Additional Information
This communication does not constitute an offer to buy or solicitation of any offer to sell securities. This communication relates to a proposal which Ashford Trust has made for a business combination transaction with FelCor that is supported by Ashford. In furtherance of this proposal and subject to future developments, Ashford, Ashford Trust and, if a negotiated transaction is agreed, FelCor may file one or more registration statements, prospectuses, proxy statements or other documents with the SEC. This communication is not a substitute for any registration statement, prospectus, proxy statement or other document Ashford, Ashford Trust or FelCor may file with the SEC in connection with the proposed transaction. INVESTORS AND SECURITY HOLDERS OF ASHFORD, ASHFORD TRUST AND FELCOR ARE URGED TO READ CAREFULLY THE REGISTRATION STATEMENT(S), PROSPECTUS(ES), PROXY STATEMENT(S) AND OTHER DOCUMENTS THAT MAY BE FILED WITH THE SEC IF AND WHEN THEY BECOME AVAILABLE BECAUSE THEY WILL CONTAIN IMPORTANT INFORMATION ABOUT ASHFORD, ASHFORD TRUST, FELCOR AND THE PROPOSED TRANSACTION. Investors and security holders may obtain free copies of these documents (if and when they become available) and other related documents filed with the SEC at the SEC’s web site at www.sec.gov, or by requesting them in writing or by telephone from Ashford at 14185 Dallas Parkway, Suite 1100, Dallas, Texas 75254, Attn: Investor Relations or (972) 490-9600. Investors and security holders may obtain copies of the documents filed with the SEC on Ashford’s website, www.ashfordinc.com, under the “Investors” link.

Certain Information Regarding Participants
Ashford Trust and Ashford and their respective directors and executive officers may be deemed participants in the solicitation of proxies in connection with the proposed transaction.

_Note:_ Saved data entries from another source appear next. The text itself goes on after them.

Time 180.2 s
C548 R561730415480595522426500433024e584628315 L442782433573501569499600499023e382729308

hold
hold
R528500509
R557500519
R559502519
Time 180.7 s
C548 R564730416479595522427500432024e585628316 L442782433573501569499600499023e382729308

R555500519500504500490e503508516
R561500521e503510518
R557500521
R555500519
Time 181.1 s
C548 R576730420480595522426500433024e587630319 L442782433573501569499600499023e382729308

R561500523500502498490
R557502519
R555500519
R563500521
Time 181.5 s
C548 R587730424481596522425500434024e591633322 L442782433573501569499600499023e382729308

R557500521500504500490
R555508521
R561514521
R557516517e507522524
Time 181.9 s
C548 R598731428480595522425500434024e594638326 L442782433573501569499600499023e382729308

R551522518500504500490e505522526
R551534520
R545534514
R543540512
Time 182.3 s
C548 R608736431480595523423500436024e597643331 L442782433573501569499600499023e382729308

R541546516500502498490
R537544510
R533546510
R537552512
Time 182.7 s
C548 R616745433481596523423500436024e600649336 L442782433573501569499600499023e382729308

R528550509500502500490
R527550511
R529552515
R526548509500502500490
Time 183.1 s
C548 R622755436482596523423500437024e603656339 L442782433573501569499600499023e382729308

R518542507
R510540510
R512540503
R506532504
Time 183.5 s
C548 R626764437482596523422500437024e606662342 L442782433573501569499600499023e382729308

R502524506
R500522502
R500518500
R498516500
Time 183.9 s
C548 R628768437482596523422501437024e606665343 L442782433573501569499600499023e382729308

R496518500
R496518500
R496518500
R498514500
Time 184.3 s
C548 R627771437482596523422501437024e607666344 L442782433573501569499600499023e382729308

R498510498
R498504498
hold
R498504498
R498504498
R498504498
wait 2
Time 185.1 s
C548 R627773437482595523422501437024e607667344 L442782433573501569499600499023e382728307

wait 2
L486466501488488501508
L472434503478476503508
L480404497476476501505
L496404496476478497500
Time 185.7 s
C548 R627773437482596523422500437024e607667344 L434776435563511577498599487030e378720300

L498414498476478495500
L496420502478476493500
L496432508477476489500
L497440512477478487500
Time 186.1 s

You can find information about Ashford Trust’s directors and executive officers in Ashford Trust’s definitive proxy statement for its most recent annual meeting filed with the SEC on April 25, 2016. You can find information about Ashford’s directors and executive officers in Ashford’s definitive proxy statements for its most recent annual meeting and special meeting filed with the SEC on April 28, 2016 and October 7, 2016, respectively. You can find information about FelCor’s directors and executive officers in FelCor’s
definitive proxy statement for its most recent annual meeting filed with the SEC on April 14, 2016. These documents are available free of charge at the SEC’s web site at www.sec.gov and (with respect to documents and information relating to Ashford Trust) from Investor Relations at Ashford Trust, as described above. Additional information regarding the interests of such potential participants will be included in one or more registration statements, proxy statements, tender offer statements or other related documents filed with the SEC if and when they become available.